To block the FA repair pathway in leukemic cells, researchers tested the inhibition of a protein called mTOR (mammalian target of rapamycin). The protein plays a critical role in the growth and survival of mammalian cells – although disruptions in the mTOR molecular pathway are linked to tumor growth, chemotherapy resistance, and poor prognoses in malignancies such as leukemia.

Initial testing of mTOR inhibition was achieved by direct deletion of the mTOR gene in mice. The scientists then tested three new mTOR inhibitors currently under development (pp242, AZD8055 and INK128) in combination with the chemotherapies cytarabine, etoposide, and cisplatin to see how they affected laboratory lines of leukemia cells and mouse models of the disease. They compared the effectiveness of the combination treatments with treating the leukemia by just chemotherapy or inhibitors alone. Tests showed that combining mTOR inhibitors with chemotherapy was far more effective at treating leukemia than when the inhibitors or chemotherapy were used as stand-alone treatments.

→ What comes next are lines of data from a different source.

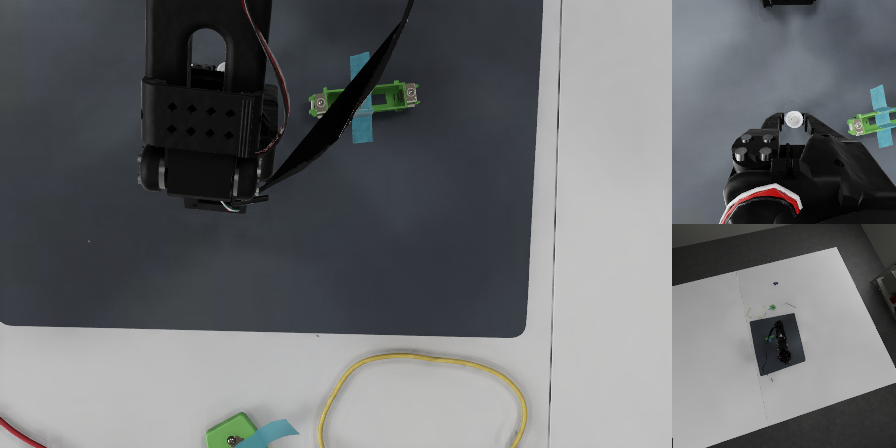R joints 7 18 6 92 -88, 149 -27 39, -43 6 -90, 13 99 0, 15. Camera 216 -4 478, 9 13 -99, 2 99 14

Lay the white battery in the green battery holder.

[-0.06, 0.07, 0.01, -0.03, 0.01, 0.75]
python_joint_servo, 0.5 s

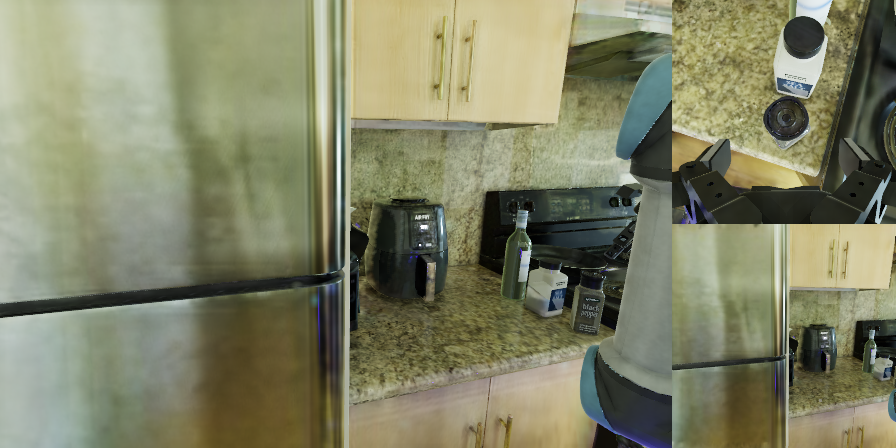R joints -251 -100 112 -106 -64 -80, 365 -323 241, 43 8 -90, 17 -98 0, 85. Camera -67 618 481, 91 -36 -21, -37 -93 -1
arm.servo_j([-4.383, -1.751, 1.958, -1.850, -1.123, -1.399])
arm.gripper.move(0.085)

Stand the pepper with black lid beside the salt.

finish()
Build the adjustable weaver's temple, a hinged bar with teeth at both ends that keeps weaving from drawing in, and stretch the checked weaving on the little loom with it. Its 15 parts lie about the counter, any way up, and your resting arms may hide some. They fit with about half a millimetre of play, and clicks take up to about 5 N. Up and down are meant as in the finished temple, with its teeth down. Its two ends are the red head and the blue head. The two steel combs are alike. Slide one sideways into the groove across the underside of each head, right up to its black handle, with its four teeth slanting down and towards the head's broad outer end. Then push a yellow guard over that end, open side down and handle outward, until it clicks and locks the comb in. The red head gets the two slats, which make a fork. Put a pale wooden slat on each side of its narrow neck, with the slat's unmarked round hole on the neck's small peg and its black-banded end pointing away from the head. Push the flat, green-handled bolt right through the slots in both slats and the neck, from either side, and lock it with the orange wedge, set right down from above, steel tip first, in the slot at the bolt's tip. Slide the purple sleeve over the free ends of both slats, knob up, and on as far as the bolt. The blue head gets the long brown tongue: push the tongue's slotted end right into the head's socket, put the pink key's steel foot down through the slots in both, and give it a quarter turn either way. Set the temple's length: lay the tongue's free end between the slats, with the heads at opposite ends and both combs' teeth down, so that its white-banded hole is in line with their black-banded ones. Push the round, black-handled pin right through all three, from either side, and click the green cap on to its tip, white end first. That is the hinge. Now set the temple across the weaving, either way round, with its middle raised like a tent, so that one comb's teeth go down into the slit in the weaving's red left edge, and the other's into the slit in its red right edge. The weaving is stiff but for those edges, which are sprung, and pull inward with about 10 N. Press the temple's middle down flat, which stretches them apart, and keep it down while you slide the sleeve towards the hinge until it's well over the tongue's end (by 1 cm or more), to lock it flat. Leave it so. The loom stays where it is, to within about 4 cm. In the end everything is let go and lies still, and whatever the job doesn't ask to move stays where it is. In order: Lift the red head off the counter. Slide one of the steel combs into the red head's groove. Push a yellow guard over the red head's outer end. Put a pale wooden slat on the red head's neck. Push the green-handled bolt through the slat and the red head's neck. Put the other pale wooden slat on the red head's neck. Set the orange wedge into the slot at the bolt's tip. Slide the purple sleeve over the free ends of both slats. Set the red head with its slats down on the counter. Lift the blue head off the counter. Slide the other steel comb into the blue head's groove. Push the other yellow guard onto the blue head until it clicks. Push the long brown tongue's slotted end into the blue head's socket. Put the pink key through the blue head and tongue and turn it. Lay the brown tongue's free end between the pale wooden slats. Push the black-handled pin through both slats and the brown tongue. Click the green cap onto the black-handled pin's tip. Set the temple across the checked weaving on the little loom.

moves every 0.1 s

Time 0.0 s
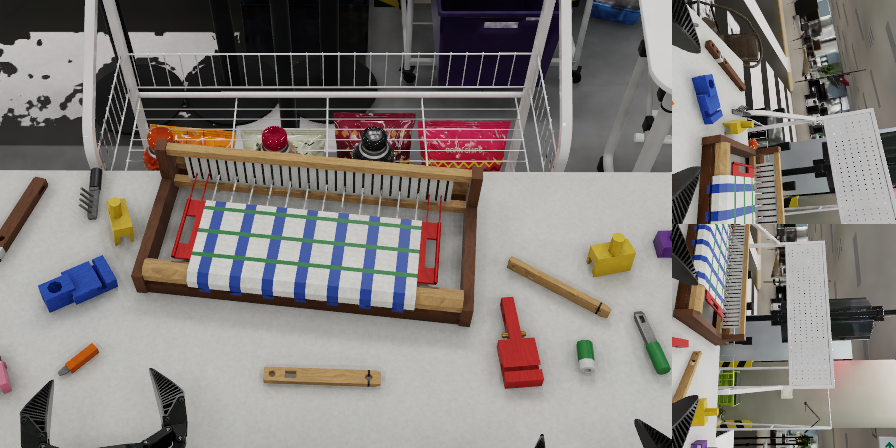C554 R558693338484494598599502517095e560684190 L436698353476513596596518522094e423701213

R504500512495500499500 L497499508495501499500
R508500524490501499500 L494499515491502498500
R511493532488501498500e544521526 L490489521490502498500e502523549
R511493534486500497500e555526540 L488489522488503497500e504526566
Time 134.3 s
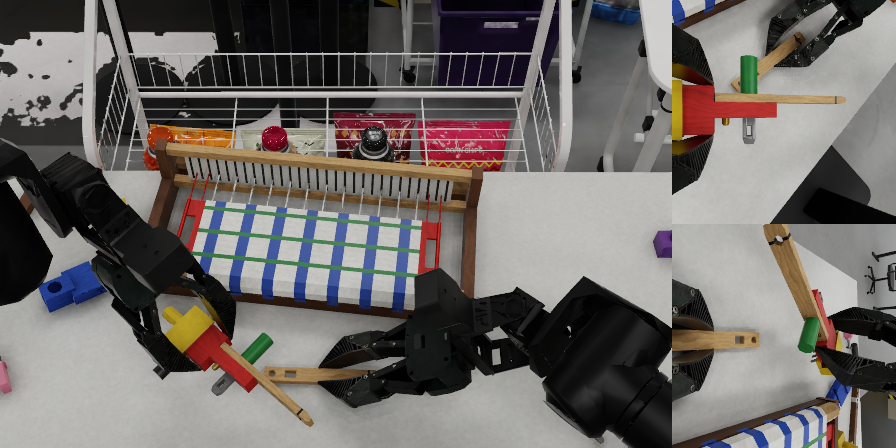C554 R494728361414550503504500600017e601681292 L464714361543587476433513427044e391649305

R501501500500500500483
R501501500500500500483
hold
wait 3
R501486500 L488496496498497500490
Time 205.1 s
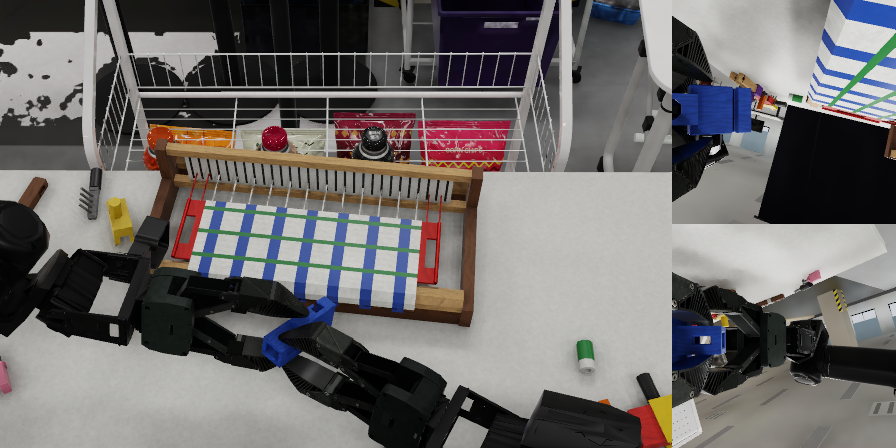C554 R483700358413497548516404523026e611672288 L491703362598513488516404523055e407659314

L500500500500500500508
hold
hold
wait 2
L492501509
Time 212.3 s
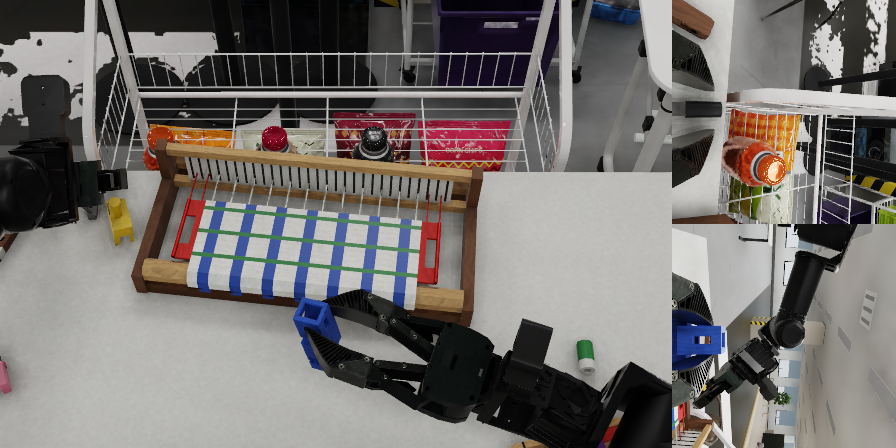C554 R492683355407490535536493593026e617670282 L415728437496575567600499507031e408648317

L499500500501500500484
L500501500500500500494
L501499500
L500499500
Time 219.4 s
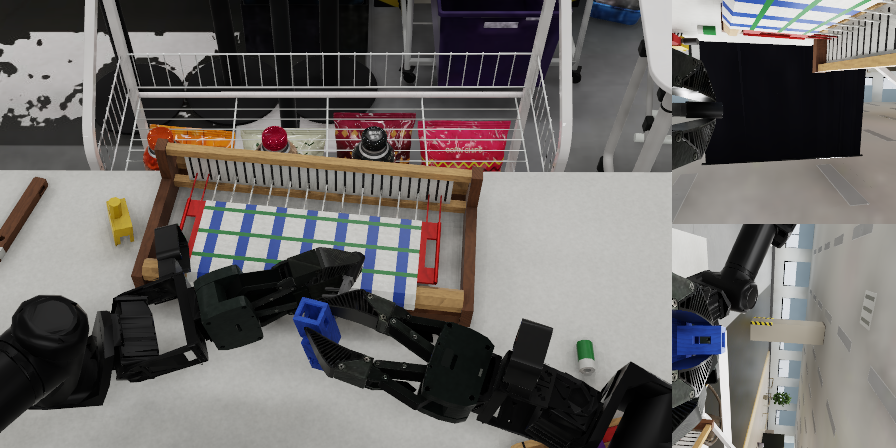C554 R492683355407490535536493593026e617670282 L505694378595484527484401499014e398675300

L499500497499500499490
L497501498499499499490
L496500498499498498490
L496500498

Although the researchers emphasized that laboratory results involving cell lines and mice do not necessarily translate to human treatment, they say their findings show that new mTOR inhibitors combined with chemotherapy could become a new treatment strategy for T-ALL. They also report that inhibition of the FA pathway coupled with chemotherapy may be useful for treating other types of cancer.